Vancouver: three seats
Clark County: two seats
Battle Ground: one seat
Camas: one seat
Washougal: one seat
La Center/Ridgefield/Yacolt: one seat
A special committee voted Tuesday to reshuffle the membership of the C-Tran Board of Directors in a move that gives more representation to some of the area’s smaller cities and strips the veto power held by Clark County and Vancouver.
The result gives Clark County decidedly less influence on the transit agency’s board as it transitions to an all-Republican commission for the first time in decades. Commissioner-elect Jeanne Stewart is expected to be sworn in as soon as next week, joining fellow Republican commissioners Tom Mielke and David Madore.
Under the new C-Tran board arrangement, the county will drop from three seats to two.
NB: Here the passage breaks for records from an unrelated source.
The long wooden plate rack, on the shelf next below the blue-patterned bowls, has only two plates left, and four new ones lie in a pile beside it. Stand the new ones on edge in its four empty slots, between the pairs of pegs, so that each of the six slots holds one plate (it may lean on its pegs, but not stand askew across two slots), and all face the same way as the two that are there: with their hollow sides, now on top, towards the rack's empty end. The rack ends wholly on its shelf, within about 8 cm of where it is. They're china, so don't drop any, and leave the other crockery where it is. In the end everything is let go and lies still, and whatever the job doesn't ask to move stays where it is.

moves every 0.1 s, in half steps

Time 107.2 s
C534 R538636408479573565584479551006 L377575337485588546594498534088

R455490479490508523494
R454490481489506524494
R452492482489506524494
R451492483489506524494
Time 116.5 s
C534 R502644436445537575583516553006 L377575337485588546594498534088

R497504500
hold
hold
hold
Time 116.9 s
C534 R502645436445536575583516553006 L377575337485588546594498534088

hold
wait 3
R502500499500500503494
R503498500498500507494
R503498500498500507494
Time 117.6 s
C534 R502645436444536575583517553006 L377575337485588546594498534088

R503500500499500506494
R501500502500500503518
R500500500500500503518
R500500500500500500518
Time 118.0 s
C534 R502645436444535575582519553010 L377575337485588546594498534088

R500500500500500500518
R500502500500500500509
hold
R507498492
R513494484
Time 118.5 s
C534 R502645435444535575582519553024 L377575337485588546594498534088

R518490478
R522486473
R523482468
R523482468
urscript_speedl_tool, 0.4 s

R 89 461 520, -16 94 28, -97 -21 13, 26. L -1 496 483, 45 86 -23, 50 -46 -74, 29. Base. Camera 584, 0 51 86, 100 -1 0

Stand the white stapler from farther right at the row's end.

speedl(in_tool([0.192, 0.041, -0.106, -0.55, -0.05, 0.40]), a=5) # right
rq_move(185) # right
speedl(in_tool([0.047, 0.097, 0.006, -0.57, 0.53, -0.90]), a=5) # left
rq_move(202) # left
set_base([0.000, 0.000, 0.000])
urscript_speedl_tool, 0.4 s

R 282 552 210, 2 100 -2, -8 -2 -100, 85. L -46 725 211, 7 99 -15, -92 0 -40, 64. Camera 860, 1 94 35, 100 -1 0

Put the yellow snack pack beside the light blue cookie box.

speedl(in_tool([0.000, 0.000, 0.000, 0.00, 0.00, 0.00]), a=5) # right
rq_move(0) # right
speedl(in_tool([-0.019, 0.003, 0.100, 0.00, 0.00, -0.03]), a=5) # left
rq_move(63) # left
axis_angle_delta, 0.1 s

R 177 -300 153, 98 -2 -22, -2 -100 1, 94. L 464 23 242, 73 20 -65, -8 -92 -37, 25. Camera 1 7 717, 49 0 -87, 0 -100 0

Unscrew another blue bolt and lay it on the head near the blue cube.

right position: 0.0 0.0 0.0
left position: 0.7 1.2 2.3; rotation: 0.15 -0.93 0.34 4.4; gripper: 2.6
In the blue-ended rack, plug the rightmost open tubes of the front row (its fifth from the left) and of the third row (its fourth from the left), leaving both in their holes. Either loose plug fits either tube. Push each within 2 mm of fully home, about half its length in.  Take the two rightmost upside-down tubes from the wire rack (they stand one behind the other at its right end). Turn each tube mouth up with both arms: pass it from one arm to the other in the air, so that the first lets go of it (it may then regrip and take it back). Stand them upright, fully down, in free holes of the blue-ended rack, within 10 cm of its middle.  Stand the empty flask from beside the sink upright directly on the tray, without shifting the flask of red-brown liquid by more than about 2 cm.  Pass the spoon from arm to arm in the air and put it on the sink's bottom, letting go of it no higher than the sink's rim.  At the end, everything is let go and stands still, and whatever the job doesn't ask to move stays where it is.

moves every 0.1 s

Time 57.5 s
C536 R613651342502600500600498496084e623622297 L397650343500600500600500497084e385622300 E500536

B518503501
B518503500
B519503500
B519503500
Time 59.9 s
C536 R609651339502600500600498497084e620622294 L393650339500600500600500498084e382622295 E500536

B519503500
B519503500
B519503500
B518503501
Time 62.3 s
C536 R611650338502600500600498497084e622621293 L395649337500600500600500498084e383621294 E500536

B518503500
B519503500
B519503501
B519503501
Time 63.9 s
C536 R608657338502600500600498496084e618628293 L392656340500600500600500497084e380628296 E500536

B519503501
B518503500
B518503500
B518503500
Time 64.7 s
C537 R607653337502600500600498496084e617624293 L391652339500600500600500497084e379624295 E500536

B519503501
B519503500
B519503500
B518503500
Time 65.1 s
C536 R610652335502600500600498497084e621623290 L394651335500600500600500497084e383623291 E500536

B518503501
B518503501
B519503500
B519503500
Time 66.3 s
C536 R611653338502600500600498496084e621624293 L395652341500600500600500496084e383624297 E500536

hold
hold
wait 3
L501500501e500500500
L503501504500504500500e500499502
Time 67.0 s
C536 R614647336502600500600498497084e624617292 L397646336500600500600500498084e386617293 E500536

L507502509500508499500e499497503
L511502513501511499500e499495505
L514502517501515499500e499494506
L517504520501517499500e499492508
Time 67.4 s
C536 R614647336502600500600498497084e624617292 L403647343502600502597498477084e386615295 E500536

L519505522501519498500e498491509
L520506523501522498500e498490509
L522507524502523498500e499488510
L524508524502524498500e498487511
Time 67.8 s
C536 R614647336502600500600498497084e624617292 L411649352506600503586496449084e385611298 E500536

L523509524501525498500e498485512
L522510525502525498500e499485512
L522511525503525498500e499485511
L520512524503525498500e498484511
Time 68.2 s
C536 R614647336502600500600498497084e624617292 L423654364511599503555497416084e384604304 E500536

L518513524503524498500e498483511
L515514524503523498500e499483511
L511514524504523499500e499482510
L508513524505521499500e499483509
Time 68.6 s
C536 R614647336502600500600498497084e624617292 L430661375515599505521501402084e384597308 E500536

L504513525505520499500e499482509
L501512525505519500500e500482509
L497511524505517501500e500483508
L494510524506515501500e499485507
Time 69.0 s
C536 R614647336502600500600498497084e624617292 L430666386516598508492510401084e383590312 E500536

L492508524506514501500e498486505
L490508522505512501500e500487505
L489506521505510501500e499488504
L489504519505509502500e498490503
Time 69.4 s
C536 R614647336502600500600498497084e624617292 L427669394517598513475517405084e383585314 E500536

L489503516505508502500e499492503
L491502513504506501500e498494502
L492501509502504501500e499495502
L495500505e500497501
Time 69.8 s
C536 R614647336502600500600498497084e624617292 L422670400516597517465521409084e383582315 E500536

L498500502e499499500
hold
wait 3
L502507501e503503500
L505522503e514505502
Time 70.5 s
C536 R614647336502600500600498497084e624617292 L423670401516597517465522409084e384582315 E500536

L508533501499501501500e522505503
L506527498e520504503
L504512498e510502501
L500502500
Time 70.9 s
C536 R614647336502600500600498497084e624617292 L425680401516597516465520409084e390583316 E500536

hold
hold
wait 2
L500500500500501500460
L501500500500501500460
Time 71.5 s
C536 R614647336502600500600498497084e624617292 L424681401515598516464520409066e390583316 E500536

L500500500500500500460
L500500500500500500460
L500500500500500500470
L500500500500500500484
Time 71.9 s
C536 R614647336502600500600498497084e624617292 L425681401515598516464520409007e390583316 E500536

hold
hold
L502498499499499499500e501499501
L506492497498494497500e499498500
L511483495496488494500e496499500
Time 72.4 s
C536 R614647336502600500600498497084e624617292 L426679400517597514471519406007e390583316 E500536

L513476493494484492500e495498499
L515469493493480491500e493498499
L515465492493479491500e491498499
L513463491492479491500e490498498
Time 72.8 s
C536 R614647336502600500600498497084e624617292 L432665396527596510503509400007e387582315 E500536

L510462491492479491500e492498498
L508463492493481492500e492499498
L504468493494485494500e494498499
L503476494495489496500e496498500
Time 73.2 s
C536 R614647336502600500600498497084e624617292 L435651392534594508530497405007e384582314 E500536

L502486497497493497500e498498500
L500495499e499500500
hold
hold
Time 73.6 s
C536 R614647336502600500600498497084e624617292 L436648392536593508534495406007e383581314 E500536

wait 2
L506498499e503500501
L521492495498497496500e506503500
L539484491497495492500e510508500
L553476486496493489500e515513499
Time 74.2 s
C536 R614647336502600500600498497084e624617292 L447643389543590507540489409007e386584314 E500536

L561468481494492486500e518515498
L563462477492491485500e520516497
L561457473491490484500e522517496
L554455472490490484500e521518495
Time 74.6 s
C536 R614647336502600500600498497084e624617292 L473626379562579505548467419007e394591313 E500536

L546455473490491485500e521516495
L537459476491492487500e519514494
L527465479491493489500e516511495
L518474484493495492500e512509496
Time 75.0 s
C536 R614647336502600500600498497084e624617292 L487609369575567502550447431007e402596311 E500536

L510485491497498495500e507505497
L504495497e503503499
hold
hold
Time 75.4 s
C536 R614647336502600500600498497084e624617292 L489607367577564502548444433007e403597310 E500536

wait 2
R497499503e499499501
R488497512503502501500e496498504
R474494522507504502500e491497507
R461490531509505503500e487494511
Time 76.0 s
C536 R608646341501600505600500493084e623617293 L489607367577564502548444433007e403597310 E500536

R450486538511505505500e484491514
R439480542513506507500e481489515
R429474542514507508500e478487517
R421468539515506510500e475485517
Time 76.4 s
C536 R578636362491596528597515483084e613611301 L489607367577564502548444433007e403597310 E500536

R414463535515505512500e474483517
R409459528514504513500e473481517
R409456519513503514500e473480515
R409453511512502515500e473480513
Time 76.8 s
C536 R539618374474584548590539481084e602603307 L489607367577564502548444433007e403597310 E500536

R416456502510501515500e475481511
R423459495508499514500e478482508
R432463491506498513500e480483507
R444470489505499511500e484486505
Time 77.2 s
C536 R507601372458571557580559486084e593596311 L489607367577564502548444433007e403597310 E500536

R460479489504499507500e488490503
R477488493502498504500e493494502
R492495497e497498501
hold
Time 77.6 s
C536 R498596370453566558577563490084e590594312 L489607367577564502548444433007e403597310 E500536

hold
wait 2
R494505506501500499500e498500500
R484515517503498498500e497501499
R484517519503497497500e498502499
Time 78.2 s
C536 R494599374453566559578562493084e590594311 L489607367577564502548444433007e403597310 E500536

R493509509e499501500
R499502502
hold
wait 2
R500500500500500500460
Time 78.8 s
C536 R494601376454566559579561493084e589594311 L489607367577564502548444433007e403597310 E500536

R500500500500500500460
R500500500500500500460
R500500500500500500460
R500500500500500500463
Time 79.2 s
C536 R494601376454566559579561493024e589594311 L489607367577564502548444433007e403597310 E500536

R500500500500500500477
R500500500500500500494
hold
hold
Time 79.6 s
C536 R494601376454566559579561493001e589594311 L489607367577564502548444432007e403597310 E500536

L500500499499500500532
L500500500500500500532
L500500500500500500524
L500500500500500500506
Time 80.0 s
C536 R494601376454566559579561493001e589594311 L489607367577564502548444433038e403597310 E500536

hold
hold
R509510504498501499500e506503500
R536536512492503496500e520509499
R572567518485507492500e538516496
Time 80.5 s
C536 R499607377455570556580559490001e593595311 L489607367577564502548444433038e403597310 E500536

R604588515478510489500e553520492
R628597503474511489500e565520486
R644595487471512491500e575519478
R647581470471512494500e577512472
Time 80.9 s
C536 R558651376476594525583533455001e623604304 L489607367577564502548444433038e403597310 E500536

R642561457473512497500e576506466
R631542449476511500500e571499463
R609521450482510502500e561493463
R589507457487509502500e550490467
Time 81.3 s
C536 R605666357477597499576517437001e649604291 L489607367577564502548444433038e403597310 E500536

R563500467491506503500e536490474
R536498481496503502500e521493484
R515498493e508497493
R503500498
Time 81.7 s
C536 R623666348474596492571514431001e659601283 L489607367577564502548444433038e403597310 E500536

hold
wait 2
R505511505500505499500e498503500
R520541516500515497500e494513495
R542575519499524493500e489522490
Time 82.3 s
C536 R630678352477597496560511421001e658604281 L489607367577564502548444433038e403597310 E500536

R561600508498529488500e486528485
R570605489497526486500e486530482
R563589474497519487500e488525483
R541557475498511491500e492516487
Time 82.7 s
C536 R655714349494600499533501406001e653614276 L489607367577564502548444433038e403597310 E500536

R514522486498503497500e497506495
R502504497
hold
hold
The city of Vancouver will keep its three seats. Battle Ground, Camas and Washougal will each have their own seats. La Center, Ridgefield and Yacolt will jointly share the final seat.
The change also means the “bloc veto” power held by the county and Vancouver since C-Tran’s inception in 1980 is now eliminated.
A 10-member board composition review committee, represented by every jurisdiction served by C-Tran, approved the change by a 7-3 vote. Madore and Mielke joined Yacolt Mayor Jeff Carothers in voting no.
Madore urged the committee to maintain a balance of power between the county and Vancouver. He had supported the county’s giving up a seat to boost the small cities’ representation, but only if Vancouver did the same.
“Do not bring an imbalance and concentrate power to the urban center,” Madore said.
Vancouver Mayor Tim Leavitt rejected the notion that the new arrangement concentrates undue influence to his city. At one point, Leavitt suggested Vancouver should have five votes on the nine-member board. He and others have noted that Vancouver accounts for almost 60 percent of C-Tran’s sales tax revenue, and more than 80 percent of its ridership.
Leavitt said Vancouver has collaborated with its partners at C-Tran in the past, and will continue to do so. Suggestions of a power grab are “preposterous,” he said.
“The history doesn’t show that, nor does the future bode that,” Leavitt said. “We want to do what’s best for the entire county.”
Camas, Washougal and Battle Ground had all expressed their interest in having their own seats on the board, and reiterated that stance Tuesday. The cities also wanted to see the veto, though seldom used, go away.
Tuesday’s decision grants that wish. The new board could, however, decide to enact a new veto rule if it chooses.
The new C-Tran board will likely be seated in January.
The C-Tran board now has nine voting members: three Vancouver City Council representatives, three Clark County commissioners, and three seats shared in pairs by Camas/Washougal, Battle Ground/Yacolt and La Center/Ridgefield. The board also includes a nonvoting labor representative.
The board composition review occurs every four years. This round has been anything but routine, resulting in a legal dispute and a court hearing while dragging on for a year and a half.
The committee first met in June 2013. From the start, several committee members expressed interest in giving the smaller cities more representation, at the expense of Clark County or Vancouver — or both. Vancouver, meanwhile, made it clear that it was not interested in giving up any of its clout on the board.
The process stalled amid questions about the fate of the veto power. In September, a judge ruled that the veto would be forfeited by both parties if either lost a seat on the C-Tran board. Currently, the agency’s bylaws say three negative votes by either the county or Vancouver automatically block any action approved by the rest of the board.
On Tuesday, Madore asked that the decision be delayed so Stewart could join the committee and replace interim Commissioner Ed Barnes. Mielke asked Barnes to abstain from voting, calling him a “short-timer” — a remark that drew an objection from Washougal Mayor Sean Guard.
“That is demeaning,” Guard told Mielke. “Commissioner, that is demeaning.”
In the end, Barnes’ yes vote didn’t affect the final outcome.